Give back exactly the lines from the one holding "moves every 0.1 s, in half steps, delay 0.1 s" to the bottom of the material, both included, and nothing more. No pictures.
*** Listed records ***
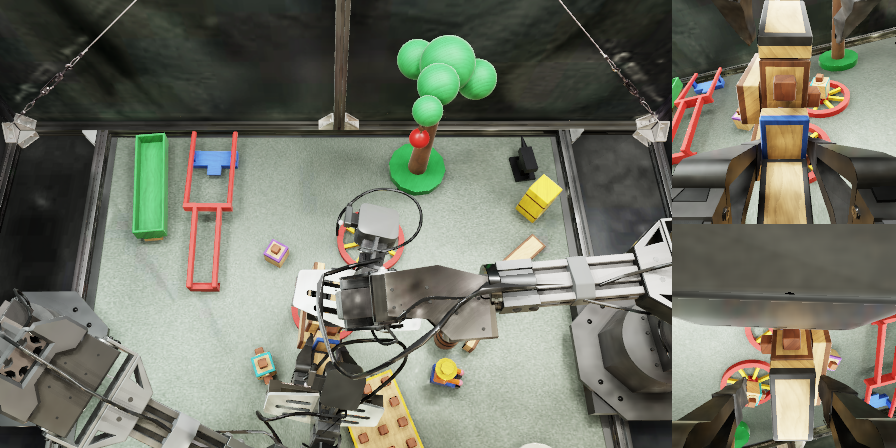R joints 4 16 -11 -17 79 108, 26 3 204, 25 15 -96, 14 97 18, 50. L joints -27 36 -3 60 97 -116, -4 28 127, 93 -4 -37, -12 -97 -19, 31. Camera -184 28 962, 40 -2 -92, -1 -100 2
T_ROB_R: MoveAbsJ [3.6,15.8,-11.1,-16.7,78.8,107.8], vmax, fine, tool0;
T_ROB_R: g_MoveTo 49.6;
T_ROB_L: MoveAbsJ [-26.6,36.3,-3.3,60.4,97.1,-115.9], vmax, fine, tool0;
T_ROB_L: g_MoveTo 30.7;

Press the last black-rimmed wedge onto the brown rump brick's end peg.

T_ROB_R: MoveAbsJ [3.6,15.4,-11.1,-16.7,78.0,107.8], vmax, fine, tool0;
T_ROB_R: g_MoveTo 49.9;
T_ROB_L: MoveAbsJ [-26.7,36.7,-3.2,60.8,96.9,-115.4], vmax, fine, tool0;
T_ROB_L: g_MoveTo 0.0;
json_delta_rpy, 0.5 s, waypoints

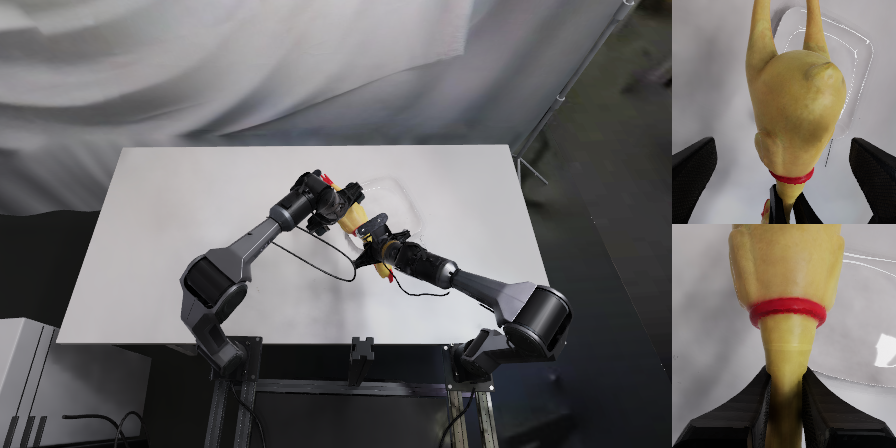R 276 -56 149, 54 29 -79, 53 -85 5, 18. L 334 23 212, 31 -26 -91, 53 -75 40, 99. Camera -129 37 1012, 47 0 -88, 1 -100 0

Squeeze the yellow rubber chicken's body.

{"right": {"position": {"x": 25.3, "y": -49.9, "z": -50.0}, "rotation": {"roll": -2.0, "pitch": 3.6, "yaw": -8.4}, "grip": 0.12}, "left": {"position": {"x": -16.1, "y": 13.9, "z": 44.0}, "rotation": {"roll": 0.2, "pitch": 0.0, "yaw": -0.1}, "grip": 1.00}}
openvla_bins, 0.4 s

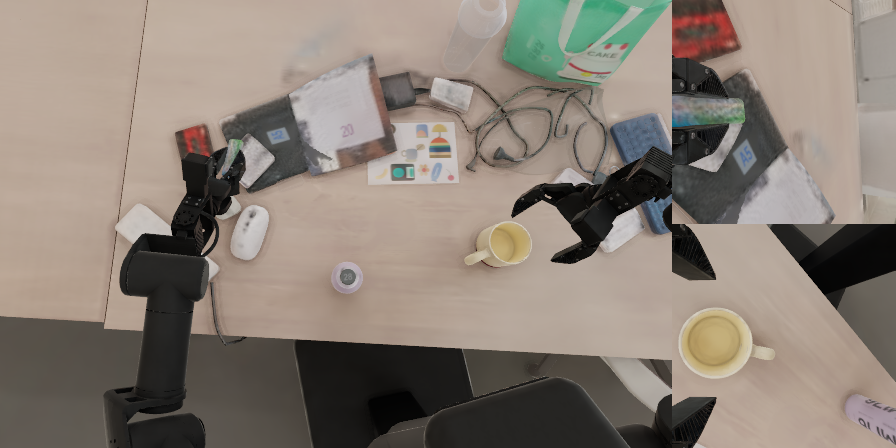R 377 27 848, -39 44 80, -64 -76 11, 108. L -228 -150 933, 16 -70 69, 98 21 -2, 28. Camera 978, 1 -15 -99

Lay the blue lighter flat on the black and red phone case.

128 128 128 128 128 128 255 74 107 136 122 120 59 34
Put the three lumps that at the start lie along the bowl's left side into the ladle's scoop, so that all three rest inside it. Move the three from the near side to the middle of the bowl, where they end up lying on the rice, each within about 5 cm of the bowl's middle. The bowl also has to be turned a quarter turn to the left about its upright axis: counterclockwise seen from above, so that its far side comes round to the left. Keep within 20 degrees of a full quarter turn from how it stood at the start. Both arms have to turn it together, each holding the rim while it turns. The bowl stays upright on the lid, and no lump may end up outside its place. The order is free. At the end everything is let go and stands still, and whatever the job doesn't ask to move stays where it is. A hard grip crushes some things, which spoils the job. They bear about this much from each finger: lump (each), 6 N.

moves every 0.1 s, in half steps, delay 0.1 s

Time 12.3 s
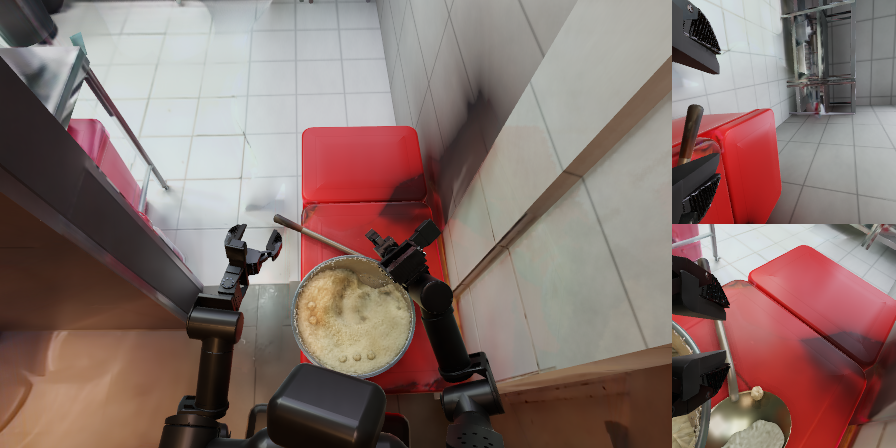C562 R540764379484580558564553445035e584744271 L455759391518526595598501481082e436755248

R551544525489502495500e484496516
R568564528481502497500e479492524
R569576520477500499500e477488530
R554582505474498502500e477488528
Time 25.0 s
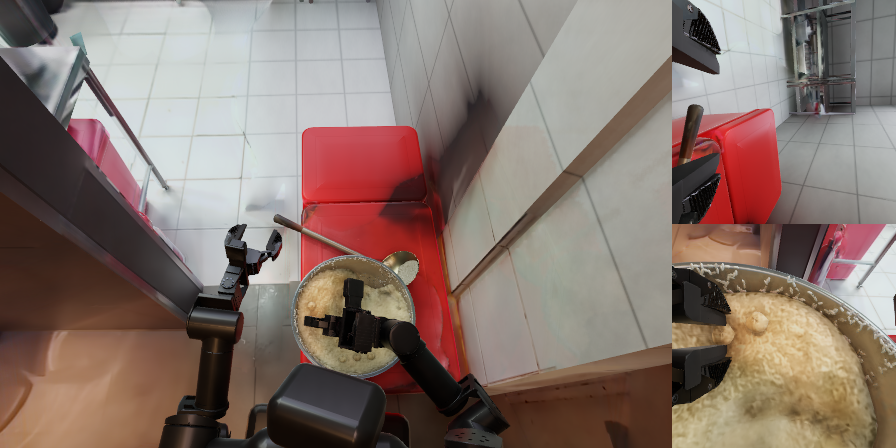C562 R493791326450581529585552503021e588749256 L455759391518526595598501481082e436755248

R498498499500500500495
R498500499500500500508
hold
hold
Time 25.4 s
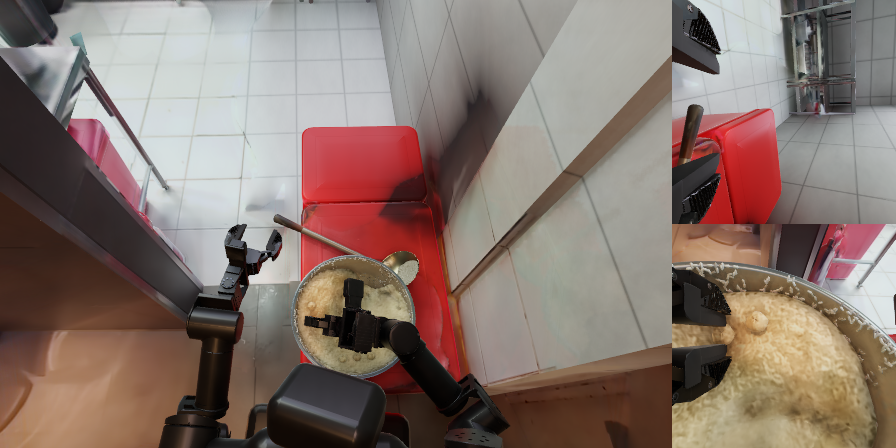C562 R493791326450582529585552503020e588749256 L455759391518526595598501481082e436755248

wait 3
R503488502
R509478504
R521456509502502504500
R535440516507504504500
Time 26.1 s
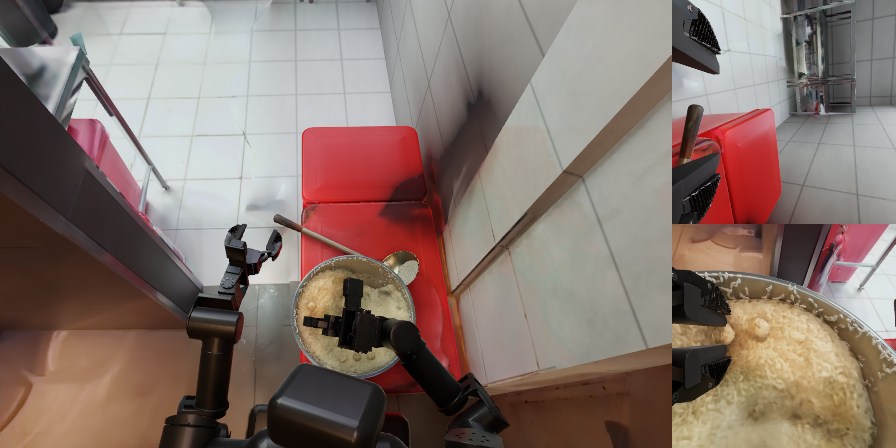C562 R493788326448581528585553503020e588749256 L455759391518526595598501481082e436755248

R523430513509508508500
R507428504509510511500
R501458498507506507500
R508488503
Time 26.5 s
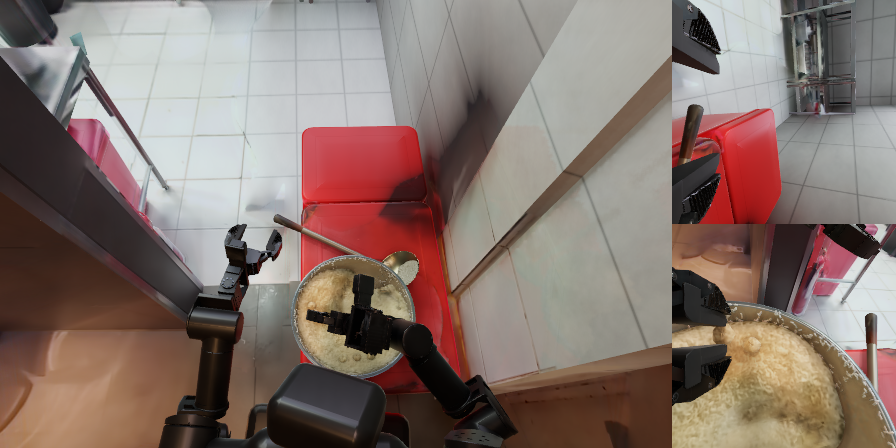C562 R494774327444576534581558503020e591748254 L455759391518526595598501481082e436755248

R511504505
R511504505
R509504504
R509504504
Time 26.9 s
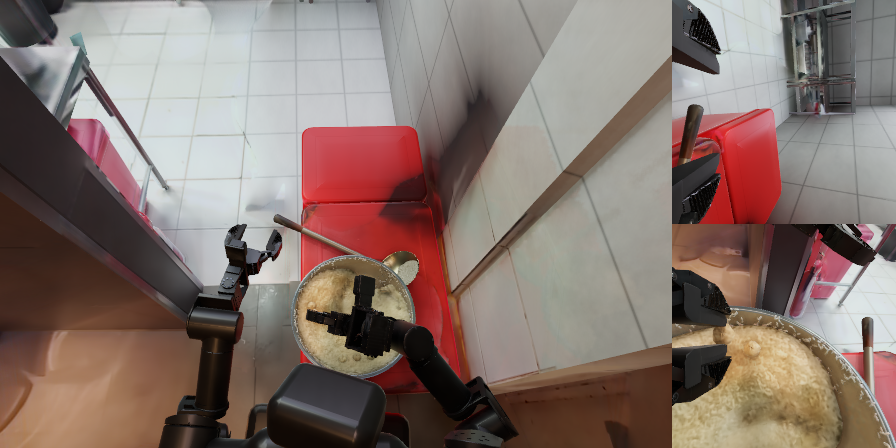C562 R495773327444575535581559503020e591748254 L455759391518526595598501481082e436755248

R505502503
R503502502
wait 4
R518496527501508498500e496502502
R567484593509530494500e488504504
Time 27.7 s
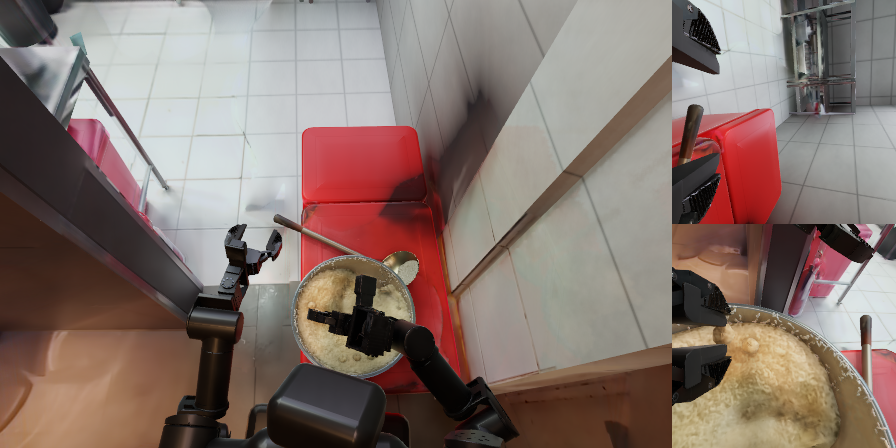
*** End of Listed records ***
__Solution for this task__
moves every 0.1 s, in half steps, delay 0.1 s

Time 12.3 s
C562 R540764379484580558564553445035e584744271 L455759391518526595598501481082e436755248

R551544525489502495500e484496516
R568564528481502497500e479492524
R569576520477500499500e477488530
R554582505474498502500e477488528
Time 25.0 s
C562 R493791326450581529585552503021e588749256 L455759391518526595598501481082e436755248

R498498499500500500495
R498500499500500500508
hold
hold
Time 25.4 s
C562 R493791326450582529585552503020e588749256 L455759391518526595598501481082e436755248

wait 3
R503488502
R509478504
R521456509502502504500
R535440516507504504500
Time 26.1 s
C562 R493788326448581528585553503020e588749256 L455759391518526595598501481082e436755248

R523430513509508508500
R507428504509510511500
R501458498507506507500
R508488503
Time 26.5 s
C562 R494774327444576534581558503020e591748254 L455759391518526595598501481082e436755248

R511504505
R511504505
R509504504
R509504504
Time 26.9 s
C562 R495773327444575535581559503020e591748254 L455759391518526595598501481082e436755248

R505502503
R503502502
wait 4
R518496527501508498500e496502502
R567484593509530494500e488504504
Time 27.7 s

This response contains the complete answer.